By the end my jaw was hanging open and the tone of the comments on the Scyfilove live blog had changed from amused and entertained to shocked and stunned.

It meant CoE was very difficult to watch at times, but RTD and his team of writers showed an unflinching determination to carry this dark story through to its painful and harrowing conclusion.

Because of them, Torchwood finally became a truly adult drama and - I would say - one of the greatest television events of the past 10 years - a terrible perfection even.

If for nothing else, I would put Torchwood into that class for the way it treated the show's central character, Captain Jack Harkness. First introduced as a shallow con man in Who, he had developed into a charismatic and decisive leader, Torchwood's Han Solo, who we thought would always do the right thing.

By the end of episode five, he was a broken man whose compromised heroism in the face of the 456 alien threat cost him his lover, his grandchild's life at his own hand and ultimately his own sense of who he was.

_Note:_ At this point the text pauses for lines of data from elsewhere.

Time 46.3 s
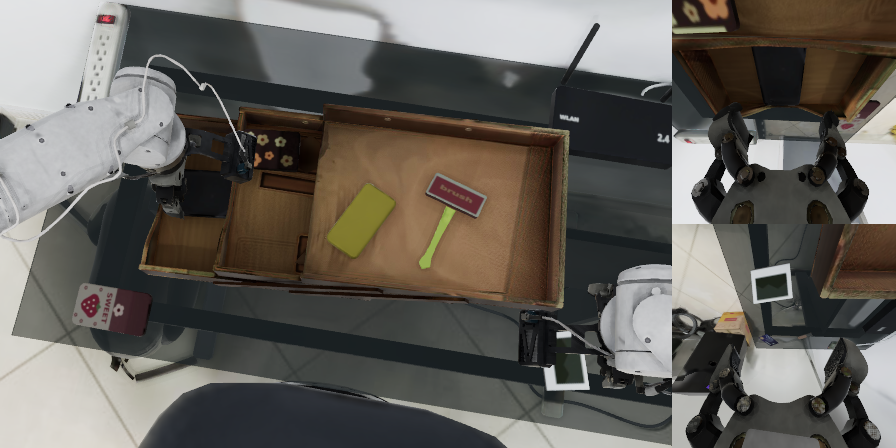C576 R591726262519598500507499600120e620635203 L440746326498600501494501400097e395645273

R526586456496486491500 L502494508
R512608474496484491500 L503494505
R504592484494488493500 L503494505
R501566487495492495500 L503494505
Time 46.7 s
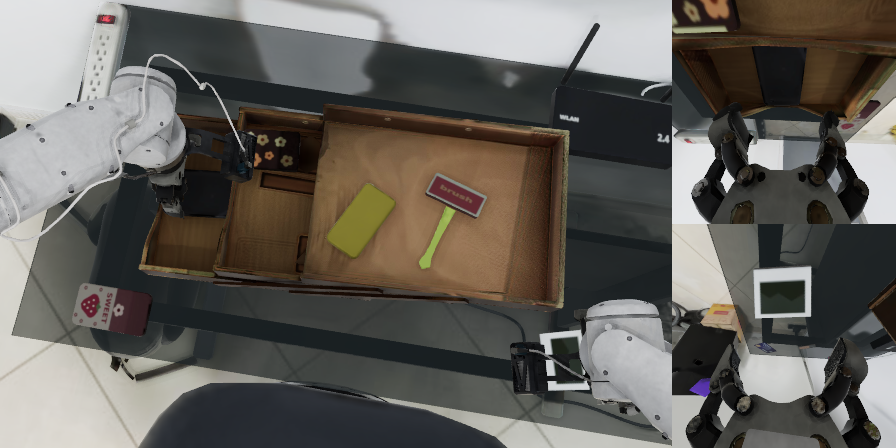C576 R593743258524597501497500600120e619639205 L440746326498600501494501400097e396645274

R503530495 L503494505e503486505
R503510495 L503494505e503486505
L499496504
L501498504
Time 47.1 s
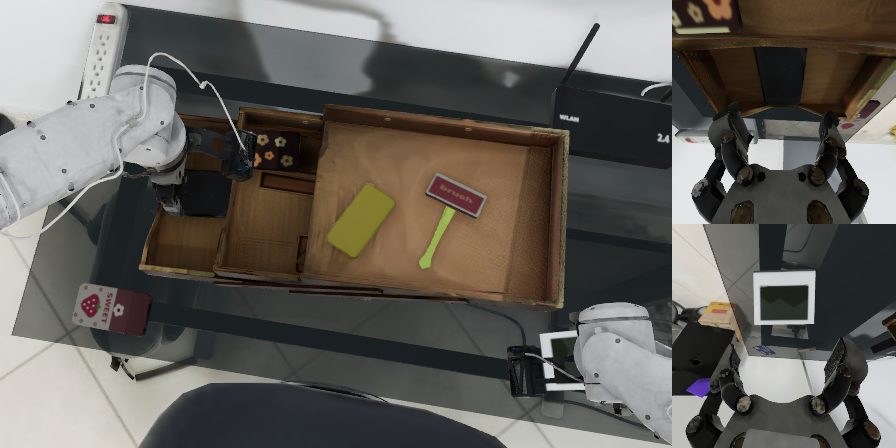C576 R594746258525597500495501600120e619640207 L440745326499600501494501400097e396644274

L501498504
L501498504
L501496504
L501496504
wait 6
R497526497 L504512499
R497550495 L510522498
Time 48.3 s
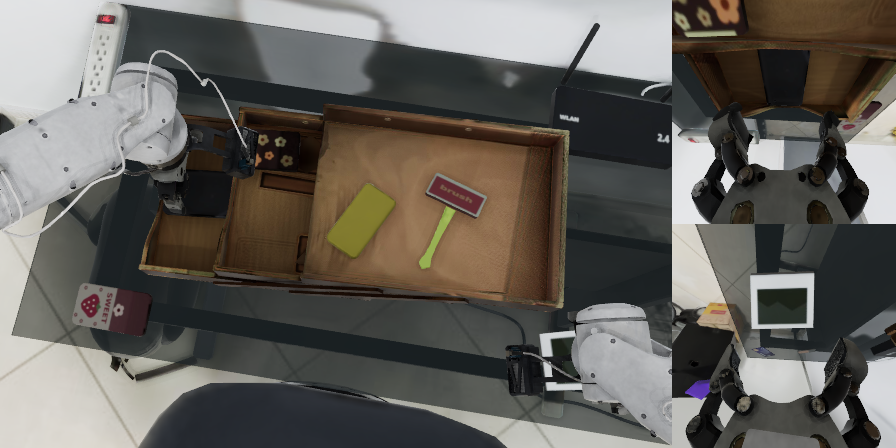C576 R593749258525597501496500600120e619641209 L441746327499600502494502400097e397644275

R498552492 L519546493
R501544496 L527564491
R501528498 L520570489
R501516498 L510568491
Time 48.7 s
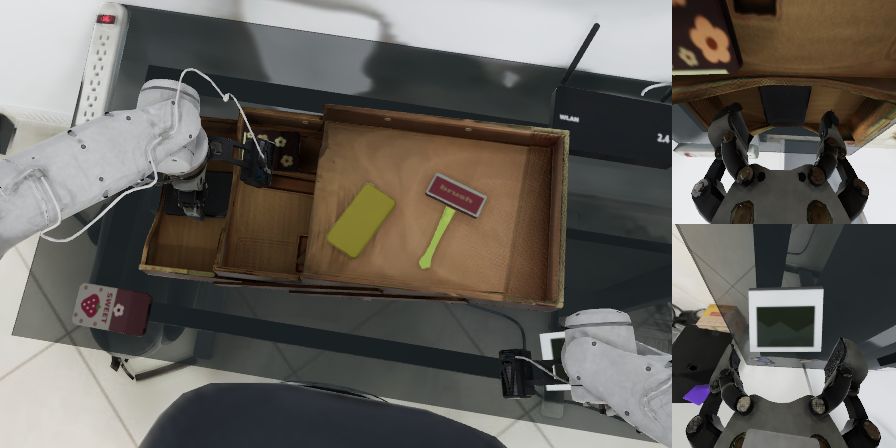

A hero? Not any longer. A leader? Of what - his team is dead or gone, their base destroyed. Immortal? Undoubtedly, but that means having to live forever with the terrible things he had done and seen, things which he was left running away from.

To undermine your leading man to such a degree was an incredibly courageous thing to do, and John Barrowman rose to the challenge with a committed performance of a character he clearly cares deeply about.

He was not alone in the acting stakes, with everyone involved turning in top class work under director Euros Lyn's sensitive and skilled direction.

Special mention though goes to Peter Capaldi, who must be in the running for a Bafta as John Frobisher. At first he was a buttoned up civil servant, absolutely sure of the bureaucracy and his role in it.

But like Jack, he lost his place when faced with an impossible choice. Capaldi's subtle and nuanced acting perfectly captured a man losing his grip.

His final scene - calmly climbing the stairs, gun in hand, to the room where his family waited..... even now it gives me pause, because the closing of the door and four gunshots were easily the darkest moment in the Whoniverse.

The result of all this was the highest viewing figures in the show's history, but ironically Davies's scorched earth approach means it will be very difficult for it to return and if it does, to reach the same standards CoE reached.

I hope it does, because we have see what this show can achieve now. But also because I think I would find it hard to watch Children of Earth again.

Some things should only be watched once, and having glimpsed that terrible perfection, once was enough for me.